The bull and bear cases for exchange stocks ahead of bitcoin futures

FAN Editor

The crypto craze has taken Wall Street by storm, and it’s giving a boost to two exchange stocks.

The CME Group announced in late October its plans to launch bitcoin futures trading, which is now set to debut Dec. 18. The cryptocurrency hit a new high shortly after the announcement. In the last two months, the stock has advanced 11 percent.

Meanwhile, Cboe Global Markets announced earlier this week it would debut its futures trading on Dec. 10. The exchange’s foray into the space was evident earlier this year; Cboe’s stock price has gained 15 percent in the last two months.

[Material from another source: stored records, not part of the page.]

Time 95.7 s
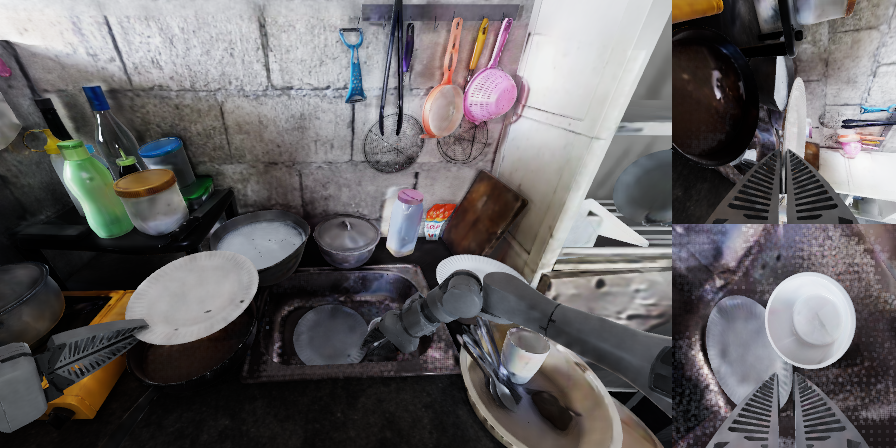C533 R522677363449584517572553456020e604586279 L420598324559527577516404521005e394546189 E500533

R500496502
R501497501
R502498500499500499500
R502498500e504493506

The announcements come as bitcoin’s price has rocketed over 200 percent higher in the last two months alone.

On a technical basis, Cboe as a stock looks relatively stronger than the CME when taking a look at a ratio chart of the two, said Todd Gordon, founder of TradingAnalysis.com.

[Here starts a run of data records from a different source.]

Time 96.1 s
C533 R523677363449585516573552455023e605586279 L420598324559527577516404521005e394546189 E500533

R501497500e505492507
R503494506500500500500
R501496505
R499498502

But on a longer-term basis, he said, the CME still appears to have broken out through long-term resistance.

“The longer-term prospect for CME looks very solid. We’ve broken above a long-term, pre-2008 high in CME, so that’s about a $145 breakout. We’re through that, which looks very solid,” Gordon said Thursday on CNBC’s “Trading Nation.”

Others are less optimistic about the exchanges and its bitcoin futures launch, given the underlying asset’s extreme volatility and the relatively unknown nature of how the futures trading will impact bitcoin’s price.

While the futures trading could offer some benefits to bitcoin’s price and its investors, said Michael Bapis, partner and managing director at The Bapis Group at HighTower Advisors, it could prove quite chaotic.

“I liken it to the new iPhone coming out. Everybody wants it, everybody waits in line for it, then it shakes out and you see the real value of it and the real sales growth of it. I think it’s the same thing with bitcoin, going on these two exchanges,” Bapis said Thursday on “Trading Nation.”

He’s not buying the exchange stocks anytime soon.

“When the underlying security is not regulated, and they are coming out fresh to the market, I would be a little skeptical on those stocks short-term. Long-term, if they make it work, they’re going to see some value there,” he added.